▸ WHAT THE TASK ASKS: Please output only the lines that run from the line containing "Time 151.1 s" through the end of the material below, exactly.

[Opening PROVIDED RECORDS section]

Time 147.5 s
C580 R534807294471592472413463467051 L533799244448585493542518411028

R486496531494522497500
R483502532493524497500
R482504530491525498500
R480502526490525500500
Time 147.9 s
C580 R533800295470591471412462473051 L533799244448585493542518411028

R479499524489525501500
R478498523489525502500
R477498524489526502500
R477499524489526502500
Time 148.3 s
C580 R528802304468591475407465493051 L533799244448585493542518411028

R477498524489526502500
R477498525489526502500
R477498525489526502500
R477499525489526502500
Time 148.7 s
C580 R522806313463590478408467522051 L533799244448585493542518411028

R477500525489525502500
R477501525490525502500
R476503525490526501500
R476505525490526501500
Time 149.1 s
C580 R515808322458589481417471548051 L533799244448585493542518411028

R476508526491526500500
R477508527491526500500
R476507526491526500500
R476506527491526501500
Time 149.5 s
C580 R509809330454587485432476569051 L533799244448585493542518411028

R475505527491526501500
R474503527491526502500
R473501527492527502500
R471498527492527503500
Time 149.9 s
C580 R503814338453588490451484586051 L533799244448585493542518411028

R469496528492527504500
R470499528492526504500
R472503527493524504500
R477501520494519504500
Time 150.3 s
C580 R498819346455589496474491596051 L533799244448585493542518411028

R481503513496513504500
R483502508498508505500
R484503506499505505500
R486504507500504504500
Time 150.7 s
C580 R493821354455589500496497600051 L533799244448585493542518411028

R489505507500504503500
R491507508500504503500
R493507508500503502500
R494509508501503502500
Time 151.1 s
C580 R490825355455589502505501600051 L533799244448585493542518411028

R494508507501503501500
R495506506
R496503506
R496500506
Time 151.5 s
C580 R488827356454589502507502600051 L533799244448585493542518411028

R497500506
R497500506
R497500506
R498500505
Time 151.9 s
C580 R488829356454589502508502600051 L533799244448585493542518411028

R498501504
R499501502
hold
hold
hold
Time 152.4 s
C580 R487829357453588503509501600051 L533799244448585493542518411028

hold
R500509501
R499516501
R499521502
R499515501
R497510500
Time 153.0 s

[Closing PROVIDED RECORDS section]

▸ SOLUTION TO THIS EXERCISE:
Time 151.1 s
C580 R490825355455589502505501600051 L533799244448585493542518411028

R494508507501503501500
R495506506
R496503506
R496500506
Time 151.5 s
C580 R488827356454589502507502600051 L533799244448585493542518411028

R497500506
R497500506
R497500506
R498500505
Time 151.9 s
C580 R488829356454589502508502600051 L533799244448585493542518411028

R498501504
R499501502
hold
hold
hold
Time 152.4 s
C580 R487829357453588503509501600051 L533799244448585493542518411028

hold
R500509501
R499516501
R499521502
R499515501
R497510500
Time 153.0 s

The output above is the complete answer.